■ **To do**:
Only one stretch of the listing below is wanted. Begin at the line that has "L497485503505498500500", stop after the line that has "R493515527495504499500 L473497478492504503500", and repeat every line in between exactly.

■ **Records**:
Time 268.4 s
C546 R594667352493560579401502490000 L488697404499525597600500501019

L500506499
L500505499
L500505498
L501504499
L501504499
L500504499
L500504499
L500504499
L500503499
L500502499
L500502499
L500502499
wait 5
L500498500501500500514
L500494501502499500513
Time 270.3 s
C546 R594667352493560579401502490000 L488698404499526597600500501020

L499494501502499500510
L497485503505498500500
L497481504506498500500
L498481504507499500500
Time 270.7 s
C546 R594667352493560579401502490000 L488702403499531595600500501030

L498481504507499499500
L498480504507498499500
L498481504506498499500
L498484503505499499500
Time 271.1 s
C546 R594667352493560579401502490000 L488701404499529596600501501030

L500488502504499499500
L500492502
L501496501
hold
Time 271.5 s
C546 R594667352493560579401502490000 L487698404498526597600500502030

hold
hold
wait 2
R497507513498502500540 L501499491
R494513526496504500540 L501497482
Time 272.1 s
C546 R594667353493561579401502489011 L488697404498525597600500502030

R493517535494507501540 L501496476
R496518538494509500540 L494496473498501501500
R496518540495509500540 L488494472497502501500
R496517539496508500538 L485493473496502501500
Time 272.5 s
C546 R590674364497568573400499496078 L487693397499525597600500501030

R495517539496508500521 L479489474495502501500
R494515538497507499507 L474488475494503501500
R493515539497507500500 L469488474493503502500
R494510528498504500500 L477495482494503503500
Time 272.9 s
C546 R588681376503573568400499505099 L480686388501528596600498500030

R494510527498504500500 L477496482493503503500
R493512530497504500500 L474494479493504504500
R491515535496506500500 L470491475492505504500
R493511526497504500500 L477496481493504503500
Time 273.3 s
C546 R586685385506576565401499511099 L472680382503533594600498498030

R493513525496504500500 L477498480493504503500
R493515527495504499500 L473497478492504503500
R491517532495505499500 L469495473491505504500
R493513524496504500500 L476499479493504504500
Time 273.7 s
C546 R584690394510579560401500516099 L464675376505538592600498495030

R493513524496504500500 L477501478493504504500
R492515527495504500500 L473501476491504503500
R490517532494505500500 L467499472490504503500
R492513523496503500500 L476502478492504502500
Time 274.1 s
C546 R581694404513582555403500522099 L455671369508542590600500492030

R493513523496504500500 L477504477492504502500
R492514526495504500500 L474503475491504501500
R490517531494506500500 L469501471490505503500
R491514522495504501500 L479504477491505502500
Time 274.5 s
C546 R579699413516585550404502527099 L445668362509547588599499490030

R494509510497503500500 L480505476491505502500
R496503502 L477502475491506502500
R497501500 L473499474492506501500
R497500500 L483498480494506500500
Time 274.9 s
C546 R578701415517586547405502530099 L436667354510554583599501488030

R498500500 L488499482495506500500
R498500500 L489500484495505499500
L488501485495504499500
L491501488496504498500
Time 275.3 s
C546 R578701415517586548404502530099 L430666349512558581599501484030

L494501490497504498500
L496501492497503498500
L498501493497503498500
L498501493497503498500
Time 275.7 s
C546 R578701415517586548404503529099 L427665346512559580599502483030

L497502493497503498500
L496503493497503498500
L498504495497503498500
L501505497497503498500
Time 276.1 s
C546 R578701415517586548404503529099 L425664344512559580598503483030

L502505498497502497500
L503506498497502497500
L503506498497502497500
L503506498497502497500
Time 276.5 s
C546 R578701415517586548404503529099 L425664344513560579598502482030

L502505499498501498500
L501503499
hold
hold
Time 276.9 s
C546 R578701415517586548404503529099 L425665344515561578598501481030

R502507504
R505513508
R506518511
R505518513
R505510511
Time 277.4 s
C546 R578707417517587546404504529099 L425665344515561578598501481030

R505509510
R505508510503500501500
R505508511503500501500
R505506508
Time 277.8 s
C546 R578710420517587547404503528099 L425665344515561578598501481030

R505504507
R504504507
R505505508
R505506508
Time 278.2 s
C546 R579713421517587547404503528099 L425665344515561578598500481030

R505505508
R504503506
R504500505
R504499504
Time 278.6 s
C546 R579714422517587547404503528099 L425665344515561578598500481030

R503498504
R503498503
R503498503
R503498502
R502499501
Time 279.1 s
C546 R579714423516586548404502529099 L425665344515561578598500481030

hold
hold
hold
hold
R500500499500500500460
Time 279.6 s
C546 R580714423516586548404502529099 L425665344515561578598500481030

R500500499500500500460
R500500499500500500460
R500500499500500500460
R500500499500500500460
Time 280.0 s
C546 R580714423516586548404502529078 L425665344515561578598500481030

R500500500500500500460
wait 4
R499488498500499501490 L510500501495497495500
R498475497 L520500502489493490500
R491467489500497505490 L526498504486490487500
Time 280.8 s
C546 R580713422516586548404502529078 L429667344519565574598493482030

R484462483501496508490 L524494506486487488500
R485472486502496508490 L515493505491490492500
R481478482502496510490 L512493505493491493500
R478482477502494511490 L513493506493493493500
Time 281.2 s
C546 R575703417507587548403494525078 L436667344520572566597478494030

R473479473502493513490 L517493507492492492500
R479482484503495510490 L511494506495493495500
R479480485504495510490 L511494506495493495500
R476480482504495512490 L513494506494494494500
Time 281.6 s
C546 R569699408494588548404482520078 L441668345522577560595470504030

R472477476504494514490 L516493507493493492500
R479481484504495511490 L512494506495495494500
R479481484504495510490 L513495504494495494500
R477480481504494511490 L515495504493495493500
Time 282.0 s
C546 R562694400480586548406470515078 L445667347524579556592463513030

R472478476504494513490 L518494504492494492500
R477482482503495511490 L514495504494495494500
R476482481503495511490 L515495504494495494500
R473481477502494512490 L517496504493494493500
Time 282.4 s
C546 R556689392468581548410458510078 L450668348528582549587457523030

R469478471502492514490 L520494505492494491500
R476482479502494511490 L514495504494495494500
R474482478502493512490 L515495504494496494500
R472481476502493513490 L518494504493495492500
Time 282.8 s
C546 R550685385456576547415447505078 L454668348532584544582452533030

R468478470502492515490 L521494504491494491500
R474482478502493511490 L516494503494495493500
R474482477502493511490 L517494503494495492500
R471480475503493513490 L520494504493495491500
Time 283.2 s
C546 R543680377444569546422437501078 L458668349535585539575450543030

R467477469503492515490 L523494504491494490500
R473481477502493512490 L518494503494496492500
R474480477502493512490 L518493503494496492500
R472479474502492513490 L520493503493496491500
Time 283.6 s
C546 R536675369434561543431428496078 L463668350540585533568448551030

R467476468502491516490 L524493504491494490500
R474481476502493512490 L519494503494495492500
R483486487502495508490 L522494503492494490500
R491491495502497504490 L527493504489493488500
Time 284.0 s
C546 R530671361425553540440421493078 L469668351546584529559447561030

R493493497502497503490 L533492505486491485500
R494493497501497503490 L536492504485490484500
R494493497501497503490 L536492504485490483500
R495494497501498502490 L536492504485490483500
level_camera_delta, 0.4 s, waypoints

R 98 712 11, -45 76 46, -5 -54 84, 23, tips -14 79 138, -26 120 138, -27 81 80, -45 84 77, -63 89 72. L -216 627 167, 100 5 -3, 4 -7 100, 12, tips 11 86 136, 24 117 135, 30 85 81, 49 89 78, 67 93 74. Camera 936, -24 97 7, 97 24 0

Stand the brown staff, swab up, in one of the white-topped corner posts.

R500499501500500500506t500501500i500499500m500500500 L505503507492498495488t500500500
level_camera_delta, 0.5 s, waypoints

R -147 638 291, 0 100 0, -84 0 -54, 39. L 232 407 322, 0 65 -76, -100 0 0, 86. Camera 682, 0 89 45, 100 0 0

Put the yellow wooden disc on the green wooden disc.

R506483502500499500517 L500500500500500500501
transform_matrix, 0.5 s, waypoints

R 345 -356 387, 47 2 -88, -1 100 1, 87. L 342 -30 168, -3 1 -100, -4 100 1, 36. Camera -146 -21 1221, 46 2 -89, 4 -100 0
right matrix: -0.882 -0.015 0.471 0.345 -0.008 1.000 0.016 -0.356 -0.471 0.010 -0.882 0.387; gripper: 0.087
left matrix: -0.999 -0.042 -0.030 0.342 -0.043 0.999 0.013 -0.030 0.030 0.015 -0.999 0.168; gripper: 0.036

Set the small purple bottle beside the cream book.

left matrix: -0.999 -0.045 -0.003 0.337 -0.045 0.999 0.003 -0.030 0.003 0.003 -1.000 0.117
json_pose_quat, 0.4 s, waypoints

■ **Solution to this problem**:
L497485503505498500500
L497481504506498500500
L498481504507499500500
Time 270.7 s
C546 R594667352493560579401502490000 L488702403499531595600500501030

L498481504507499499500
L498480504507498499500
L498481504506498499500
L498484503505499499500
Time 271.1 s
C546 R594667352493560579401502490000 L488701404499529596600501501030

L500488502504499499500
L500492502
L501496501
hold
Time 271.5 s
C546 R594667352493560579401502490000 L487698404498526597600500502030

hold
hold
wait 2
R497507513498502500540 L501499491
R494513526496504500540 L501497482
Time 272.1 s
C546 R594667353493561579401502489011 L488697404498525597600500502030

R493517535494507501540 L501496476
R496518538494509500540 L494496473498501501500
R496518540495509500540 L488494472497502501500
R496517539496508500538 L485493473496502501500
Time 272.5 s
C546 R590674364497568573400499496078 L487693397499525597600500501030

R495517539496508500521 L479489474495502501500
R494515538497507499507 L474488475494503501500
R493515539497507500500 L469488474493503502500
R494510528498504500500 L477495482494503503500
Time 272.9 s
C546 R588681376503573568400499505099 L480686388501528596600498500030

R494510527498504500500 L477496482493503503500
R493512530497504500500 L474494479493504504500
R491515535496506500500 L470491475492505504500
R493511526497504500500 L477496481493504503500
Time 273.3 s
C546 R586685385506576565401499511099 L472680382503533594600498498030

R493513525496504500500 L477498480493504503500
R493515527495504499500 L473497478492504503500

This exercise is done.